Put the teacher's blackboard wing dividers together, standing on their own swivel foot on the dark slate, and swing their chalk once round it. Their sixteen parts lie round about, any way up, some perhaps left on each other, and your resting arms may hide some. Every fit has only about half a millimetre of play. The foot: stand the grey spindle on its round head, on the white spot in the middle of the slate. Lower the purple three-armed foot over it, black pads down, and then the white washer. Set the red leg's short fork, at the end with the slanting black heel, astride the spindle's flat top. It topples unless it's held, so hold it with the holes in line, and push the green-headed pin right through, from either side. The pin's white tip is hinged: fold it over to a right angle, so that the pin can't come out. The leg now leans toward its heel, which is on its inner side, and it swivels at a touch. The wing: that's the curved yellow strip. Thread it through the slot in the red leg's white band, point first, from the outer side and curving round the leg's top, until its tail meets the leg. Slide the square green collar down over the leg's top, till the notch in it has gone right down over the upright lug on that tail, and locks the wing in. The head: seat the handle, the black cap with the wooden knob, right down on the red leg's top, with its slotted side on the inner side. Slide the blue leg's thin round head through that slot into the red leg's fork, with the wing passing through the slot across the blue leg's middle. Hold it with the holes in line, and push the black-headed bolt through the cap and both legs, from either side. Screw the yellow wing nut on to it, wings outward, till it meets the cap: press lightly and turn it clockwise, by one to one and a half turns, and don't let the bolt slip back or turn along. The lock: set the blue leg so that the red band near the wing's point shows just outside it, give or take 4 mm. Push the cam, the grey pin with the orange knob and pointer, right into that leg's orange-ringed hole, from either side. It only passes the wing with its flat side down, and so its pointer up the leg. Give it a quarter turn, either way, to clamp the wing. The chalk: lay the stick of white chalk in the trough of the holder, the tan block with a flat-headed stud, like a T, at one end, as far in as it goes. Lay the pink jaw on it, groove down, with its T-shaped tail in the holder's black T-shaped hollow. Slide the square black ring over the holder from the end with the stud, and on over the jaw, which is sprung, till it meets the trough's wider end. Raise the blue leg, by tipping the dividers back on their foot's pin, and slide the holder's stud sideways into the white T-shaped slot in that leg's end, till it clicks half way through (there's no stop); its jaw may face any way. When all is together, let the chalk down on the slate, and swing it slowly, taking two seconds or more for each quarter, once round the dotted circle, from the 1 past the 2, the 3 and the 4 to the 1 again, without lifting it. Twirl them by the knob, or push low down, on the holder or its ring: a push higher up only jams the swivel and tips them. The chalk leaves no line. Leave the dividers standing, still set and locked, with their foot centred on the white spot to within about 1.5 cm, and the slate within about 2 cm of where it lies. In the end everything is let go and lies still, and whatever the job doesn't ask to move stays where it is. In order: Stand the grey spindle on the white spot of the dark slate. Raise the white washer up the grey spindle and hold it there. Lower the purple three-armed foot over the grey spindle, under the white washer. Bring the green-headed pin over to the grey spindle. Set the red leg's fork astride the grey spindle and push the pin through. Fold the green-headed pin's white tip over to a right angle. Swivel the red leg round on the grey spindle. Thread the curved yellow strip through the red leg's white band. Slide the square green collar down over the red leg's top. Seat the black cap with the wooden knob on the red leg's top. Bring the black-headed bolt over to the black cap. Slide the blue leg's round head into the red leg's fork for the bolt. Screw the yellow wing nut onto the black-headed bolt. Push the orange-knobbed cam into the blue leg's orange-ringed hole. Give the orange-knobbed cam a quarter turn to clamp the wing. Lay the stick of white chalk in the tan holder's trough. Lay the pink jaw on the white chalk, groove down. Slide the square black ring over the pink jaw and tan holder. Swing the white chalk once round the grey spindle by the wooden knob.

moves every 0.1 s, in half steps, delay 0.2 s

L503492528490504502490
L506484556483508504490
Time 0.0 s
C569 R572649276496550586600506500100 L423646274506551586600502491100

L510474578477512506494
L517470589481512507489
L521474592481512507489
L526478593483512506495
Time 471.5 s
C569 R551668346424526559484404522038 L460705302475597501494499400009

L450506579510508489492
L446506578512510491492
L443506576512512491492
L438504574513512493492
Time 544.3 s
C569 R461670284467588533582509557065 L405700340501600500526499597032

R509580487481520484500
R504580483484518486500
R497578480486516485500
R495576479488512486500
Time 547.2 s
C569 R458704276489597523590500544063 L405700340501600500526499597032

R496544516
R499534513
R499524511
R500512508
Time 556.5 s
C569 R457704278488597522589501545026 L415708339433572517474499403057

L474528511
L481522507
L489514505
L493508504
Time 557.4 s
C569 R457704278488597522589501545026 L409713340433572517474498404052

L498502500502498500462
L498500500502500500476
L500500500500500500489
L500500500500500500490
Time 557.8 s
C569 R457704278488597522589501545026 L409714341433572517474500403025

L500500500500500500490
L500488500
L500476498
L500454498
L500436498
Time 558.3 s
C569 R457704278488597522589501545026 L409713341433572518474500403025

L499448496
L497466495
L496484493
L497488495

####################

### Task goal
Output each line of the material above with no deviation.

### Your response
Put the teacher's blackboard wing dividers together, standing on their own swivel foot on the dark slate, and swing their chalk once round it. Their sixteen parts lie round about, any way up, some perhaps left on each other, and your resting arms may hide some. Every fit has only about half a millimetre of play. The foot: stand the grey spindle on its round head, on the white spot in the middle of the slate. Lower the purple three-armed foot over it, black pads down, and then the white washer. Set the red leg's short fork, at the end with the slanting black heel, astride the spindle's flat top. It topples unless it's held, so hold it with the holes in line, and push the green-headed pin right through, from either side. The pin's white tip is hinged: fold it over to a right angle, so that the pin can't come out. The leg now leans toward its heel, which is on its inner side, and it swivels at a touch. The wing: that's the curved yellow strip. Thread it through the slot in the red leg's white band, point first, from the outer side and curving round the leg's top, until its tail meets the leg. Slide the square green collar down over the leg's top, till the notch in it has gone right down over the upright lug on that tail, and locks the wing in. The head: seat the handle, the black cap with the wooden knob, right down on the red leg's top, with its slotted side on the inner side. Slide the blue leg's thin round head through that slot into the red leg's fork, with the wing passing through the slot across the blue leg's middle. Hold it with the holes in line, and push the black-headed bolt through the cap and both legs, from either side. Screw the yellow wing nut on to it, wings outward, till it meets the cap: press lightly and turn it clockwise, by one to one and a half turns, and don't let the bolt slip back or turn along. The lock: set the blue leg so that the red band near the wing's point shows just outside it, give or take 4 mm. Push the cam, the grey pin with the orange knob and pointer, right into that leg's orange-ringed hole, from either side. It only passes the wing with its flat side down, and so its pointer up the leg. Give it a quarter turn, either way, to clamp the wing. The chalk: lay the stick of white chalk in the trough of the holder, the tan block with a flat-headed stud, like a T, at one end, as far in as it goes. Lay the pink jaw on it, groove down, with its T-shaped tail in the holder's black T-shaped hollow. Slide the square black ring over the holder from the end with the stud, and on over the jaw, which is sprung, till it meets the trough's wider end. Raise the blue leg, by tipping the dividers back on their foot's pin, and slide the holder's stud sideways into the white T-shaped slot in that leg's end, till it clicks half way through (there's no stop); its jaw may face any way. When all is together, let the chalk down on the slate, and swing it slowly, taking two seconds or more for each quarter, once round the dotted circle, from the 1 past the 2, the 3 and the 4 to the 1 again, without lifting it. Twirl them by the knob, or push low down, on the holder or its ring: a push higher up only jams the swivel and tips them. The chalk leaves no line. Leave the dividers standing, still set and locked, with their foot centred on the white spot to within about 1.5 cm, and the slate within about 2 cm of where it lies. In the end everything is let go and lies still, and whatever the job doesn't ask to move stays where it is. In order: Stand the grey spindle on the white spot of the dark slate. Raise the white washer up the grey spindle and hold it there. Lower the purple three-armed foot over the grey spindle, under the white washer. Bring the green-headed pin over to the grey spindle. Set the red leg's fork astride the grey spindle and push the pin through. Fold the green-headed pin's white tip over to a right angle. Swivel the red leg round on the grey spindle. Thread the curved yellow strip through the red leg's white band. Slide the square green collar down over the red leg's top. Seat the black cap with the wooden knob on the red leg's top. Bring the black-headed bolt over to the black cap. Slide the blue leg's round head into the red leg's fork for the bolt. Screw the yellow wing nut onto the black-headed bolt. Push the orange-knobbed cam into the blue leg's orange-ringed hole. Give the orange-knobbed cam a quarter turn to clamp the wing. Lay the stick of white chalk in the tan holder's trough. Lay the pink jaw on the white chalk, groove down. Slide the square black ring over the pink jaw and tan holder. Swing the white chalk once round the grey spindle by the wooden knob.

moves every 0.1 s, in half steps, delay 0.2 s

L503492528490504502490
L506484556483508504490
Time 0.0 s
C569 R572649276496550586600506500100 L423646274506551586600502491100

L510474578477512506494
L517470589481512507489
L521474592481512507489
L526478593483512506495
Time 471.5 s
C569 R551668346424526559484404522038 L460705302475597501494499400009

L450506579510508489492
L446506578512510491492
L443506576512512491492
L438504574513512493492
Time 544.3 s
C569 R461670284467588533582509557065 L405700340501600500526499597032

R509580487481520484500
R504580483484518486500
R497578480486516485500
R495576479488512486500
Time 547.2 s
C569 R458704276489597523590500544063 L405700340501600500526499597032

R496544516
R499534513
R499524511
R500512508
Time 556.5 s
C569 R457704278488597522589501545026 L415708339433572517474499403057

L474528511
L481522507
L489514505
L493508504
Time 557.4 s
C569 R457704278488597522589501545026 L409713340433572517474498404052

L498502500502498500462
L498500500502500500476
L500500500500500500489
L500500500500500500490
Time 557.8 s
C569 R457704278488597522589501545026 L409714341433572517474500403025

L500500500500500500490
L500488500
L500476498
L500454498
L500436498
Time 558.3 s
C569 R457704278488597522589501545026 L409713341433572518474500403025

L499448496
L497466495
L496484493
L497488495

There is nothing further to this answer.